14 DAY TRIAL // A new data breach has been recorded in the state of Vermont, with customers of Simms, retailer of high-end fishing gear, being caught in the hook by the cybercriminals.
Weston Fricke, vice president of finance at the company, says that the incident was discovered at the beginning of the month, on November 6, but malware had been planted on the online check-out system since September 1.
CVV codes have been exposed
The threat has been removed, although cybercriminals were able to access names, addresses and credit card information consisting of card number, expiration date and the CVV2 (card verification value) code.
Online merchants are recommended not to store the CVV2 code on their systems as it is against the Payment Card Industry Data Security Standard (PCI DSS), specifically to reduce the risk of fraud.

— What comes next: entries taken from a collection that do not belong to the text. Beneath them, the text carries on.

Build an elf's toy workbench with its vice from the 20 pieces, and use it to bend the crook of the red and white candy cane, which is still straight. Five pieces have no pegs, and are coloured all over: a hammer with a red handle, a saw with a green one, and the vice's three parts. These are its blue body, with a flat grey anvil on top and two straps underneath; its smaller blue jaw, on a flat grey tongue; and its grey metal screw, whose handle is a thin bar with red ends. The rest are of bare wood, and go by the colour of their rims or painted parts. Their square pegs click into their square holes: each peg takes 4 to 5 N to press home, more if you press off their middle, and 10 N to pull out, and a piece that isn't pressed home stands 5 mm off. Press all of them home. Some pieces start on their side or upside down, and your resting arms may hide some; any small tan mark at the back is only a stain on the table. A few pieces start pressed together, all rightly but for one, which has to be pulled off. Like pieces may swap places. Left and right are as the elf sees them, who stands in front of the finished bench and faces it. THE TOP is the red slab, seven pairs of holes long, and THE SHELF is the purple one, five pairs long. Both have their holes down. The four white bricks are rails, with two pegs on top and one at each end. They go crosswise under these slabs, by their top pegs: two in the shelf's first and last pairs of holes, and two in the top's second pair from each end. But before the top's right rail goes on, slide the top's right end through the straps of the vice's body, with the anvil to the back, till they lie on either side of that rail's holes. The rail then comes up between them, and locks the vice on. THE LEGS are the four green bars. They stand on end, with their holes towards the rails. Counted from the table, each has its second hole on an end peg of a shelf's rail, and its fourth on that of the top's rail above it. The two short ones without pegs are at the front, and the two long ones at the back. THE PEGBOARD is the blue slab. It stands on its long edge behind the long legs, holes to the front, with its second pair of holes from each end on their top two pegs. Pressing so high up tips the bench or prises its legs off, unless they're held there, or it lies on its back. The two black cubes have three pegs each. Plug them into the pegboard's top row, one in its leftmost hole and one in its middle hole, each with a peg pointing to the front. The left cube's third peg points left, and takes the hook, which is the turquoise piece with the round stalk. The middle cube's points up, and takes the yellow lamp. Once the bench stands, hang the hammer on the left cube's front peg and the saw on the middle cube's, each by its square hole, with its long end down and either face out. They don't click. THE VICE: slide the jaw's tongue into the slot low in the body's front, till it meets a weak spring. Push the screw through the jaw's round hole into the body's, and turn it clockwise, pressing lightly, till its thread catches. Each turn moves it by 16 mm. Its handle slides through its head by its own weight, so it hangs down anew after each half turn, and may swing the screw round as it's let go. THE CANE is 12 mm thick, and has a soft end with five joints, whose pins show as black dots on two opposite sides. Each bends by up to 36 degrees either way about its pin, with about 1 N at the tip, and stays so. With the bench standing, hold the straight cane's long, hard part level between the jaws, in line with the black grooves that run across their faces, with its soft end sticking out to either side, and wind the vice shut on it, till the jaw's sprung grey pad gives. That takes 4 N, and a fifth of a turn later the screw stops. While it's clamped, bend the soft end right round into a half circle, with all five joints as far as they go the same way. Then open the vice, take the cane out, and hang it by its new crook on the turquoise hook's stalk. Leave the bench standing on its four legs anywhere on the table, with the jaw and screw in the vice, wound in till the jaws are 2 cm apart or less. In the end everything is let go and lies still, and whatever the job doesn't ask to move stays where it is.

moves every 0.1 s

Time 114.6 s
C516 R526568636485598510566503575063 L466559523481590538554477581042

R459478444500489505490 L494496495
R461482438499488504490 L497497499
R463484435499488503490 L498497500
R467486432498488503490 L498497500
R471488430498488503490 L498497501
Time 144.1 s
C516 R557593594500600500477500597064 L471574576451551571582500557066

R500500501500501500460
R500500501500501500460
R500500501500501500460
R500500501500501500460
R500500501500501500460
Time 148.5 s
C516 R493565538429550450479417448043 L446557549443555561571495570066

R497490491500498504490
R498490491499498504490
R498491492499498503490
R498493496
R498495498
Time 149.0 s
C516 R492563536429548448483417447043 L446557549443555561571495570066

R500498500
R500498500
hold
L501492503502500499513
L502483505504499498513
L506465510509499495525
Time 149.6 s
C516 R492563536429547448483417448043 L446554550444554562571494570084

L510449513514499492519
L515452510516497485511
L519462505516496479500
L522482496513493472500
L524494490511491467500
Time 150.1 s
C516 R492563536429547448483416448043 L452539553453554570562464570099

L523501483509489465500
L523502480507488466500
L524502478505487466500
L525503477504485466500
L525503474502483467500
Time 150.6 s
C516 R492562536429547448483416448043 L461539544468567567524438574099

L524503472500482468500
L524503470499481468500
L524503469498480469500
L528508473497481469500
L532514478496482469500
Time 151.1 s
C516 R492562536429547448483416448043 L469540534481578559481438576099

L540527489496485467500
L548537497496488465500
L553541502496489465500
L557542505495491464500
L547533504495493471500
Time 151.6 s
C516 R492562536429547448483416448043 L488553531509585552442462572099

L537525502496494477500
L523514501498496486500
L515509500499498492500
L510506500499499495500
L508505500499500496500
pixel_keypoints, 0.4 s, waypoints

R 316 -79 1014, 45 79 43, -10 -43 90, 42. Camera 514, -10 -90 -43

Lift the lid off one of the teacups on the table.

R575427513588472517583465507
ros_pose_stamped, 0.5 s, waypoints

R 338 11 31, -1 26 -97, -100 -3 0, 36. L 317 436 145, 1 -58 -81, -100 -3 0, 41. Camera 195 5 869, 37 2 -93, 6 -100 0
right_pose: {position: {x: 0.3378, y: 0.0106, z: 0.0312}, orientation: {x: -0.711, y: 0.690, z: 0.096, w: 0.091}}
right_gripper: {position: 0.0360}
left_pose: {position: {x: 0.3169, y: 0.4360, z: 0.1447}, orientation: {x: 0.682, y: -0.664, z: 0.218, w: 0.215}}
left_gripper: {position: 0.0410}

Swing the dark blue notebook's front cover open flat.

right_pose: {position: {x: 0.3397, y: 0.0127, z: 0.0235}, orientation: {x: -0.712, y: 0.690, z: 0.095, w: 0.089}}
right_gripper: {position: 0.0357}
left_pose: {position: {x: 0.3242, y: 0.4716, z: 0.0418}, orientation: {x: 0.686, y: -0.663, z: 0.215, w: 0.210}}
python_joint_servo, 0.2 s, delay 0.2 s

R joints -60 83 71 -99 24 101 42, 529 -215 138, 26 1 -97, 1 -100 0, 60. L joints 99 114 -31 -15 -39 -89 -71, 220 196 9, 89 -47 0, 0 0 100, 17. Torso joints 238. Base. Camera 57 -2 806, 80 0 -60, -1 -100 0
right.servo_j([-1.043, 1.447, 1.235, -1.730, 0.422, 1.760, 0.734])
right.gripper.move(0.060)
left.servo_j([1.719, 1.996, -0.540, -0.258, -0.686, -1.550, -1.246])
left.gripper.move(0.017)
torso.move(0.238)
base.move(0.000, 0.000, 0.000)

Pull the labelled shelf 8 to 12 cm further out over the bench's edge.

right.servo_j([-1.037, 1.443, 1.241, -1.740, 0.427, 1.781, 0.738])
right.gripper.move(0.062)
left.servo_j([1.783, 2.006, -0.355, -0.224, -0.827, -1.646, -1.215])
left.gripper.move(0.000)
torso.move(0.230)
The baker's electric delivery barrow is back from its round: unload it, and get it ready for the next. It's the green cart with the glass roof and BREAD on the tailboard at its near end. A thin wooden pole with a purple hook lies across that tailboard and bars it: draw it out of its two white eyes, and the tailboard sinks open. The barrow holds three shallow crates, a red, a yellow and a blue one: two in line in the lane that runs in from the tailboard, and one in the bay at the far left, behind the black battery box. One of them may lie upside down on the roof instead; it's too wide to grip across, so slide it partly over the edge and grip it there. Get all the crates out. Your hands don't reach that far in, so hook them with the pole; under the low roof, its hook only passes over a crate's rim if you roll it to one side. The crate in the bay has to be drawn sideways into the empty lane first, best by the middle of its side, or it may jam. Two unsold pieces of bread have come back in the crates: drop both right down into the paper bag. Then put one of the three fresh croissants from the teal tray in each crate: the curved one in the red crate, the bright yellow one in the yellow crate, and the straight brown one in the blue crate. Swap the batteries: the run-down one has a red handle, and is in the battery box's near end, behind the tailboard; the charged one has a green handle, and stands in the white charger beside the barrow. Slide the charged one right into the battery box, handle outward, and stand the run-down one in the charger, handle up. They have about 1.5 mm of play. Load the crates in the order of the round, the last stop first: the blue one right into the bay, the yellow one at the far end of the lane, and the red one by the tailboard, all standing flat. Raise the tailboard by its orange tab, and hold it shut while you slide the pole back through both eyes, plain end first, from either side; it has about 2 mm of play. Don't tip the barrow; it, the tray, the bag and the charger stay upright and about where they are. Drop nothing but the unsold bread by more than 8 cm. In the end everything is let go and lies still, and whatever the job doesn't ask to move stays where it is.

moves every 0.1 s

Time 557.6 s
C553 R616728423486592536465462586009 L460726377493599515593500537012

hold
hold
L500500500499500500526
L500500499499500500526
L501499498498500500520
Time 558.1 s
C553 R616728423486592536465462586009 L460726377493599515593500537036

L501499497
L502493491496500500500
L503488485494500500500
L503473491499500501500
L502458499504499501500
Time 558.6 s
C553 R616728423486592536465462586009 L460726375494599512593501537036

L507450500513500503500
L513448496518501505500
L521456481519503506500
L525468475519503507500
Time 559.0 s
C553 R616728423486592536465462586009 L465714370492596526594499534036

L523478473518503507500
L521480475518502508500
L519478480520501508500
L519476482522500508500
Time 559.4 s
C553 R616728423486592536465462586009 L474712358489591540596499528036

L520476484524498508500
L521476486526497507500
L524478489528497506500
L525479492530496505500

This code serves in online shopping sessions to verify that the buyer actually has the card in their possession at the time of purchase. Without this number, cybercriminals are not able to charge the card illegally, even if the card number, its expiration date and the name of the owner are known.
Complimentary identity theft protection provided for one year
In a letter addressed to the affected individuals, Fricke says that there is no indication that the stolen information has been misused.
The nature of the malware remains unknown at the moment, but Simms assures that all threats have been eliminated from their systems by the website hosting service. Law enforcement has been contacted and is offered full cooperation, Fricke says.
However, the company contracted the services of an identity protection service and is offering the impacted customers free membership for a period of one year. In case of fraud, the service will do the work to recover the financial losses, restore the credit, and ensure that no damage is imparted on the customer’s identity.
Despite the added protection, Simms still recommends clients to review financial statements on a regular basis and check the credit report. If suspicious activity is detected, the credit reporting agency should be contacted without delay.
Some of the clues that irregular activity has occurred include account or creditor inquiries that have not been initiated by the owner, or which are unknown.
“We recommend you remain vigilant with respect to reviewing your account statements and credit reports, and promptly report any suspicious activity or suspected identity theft to us and to the proper law enforcement authorities, including local law enforcement, your state’s attorney general and/or the Federal Trade Commission,” the letter says.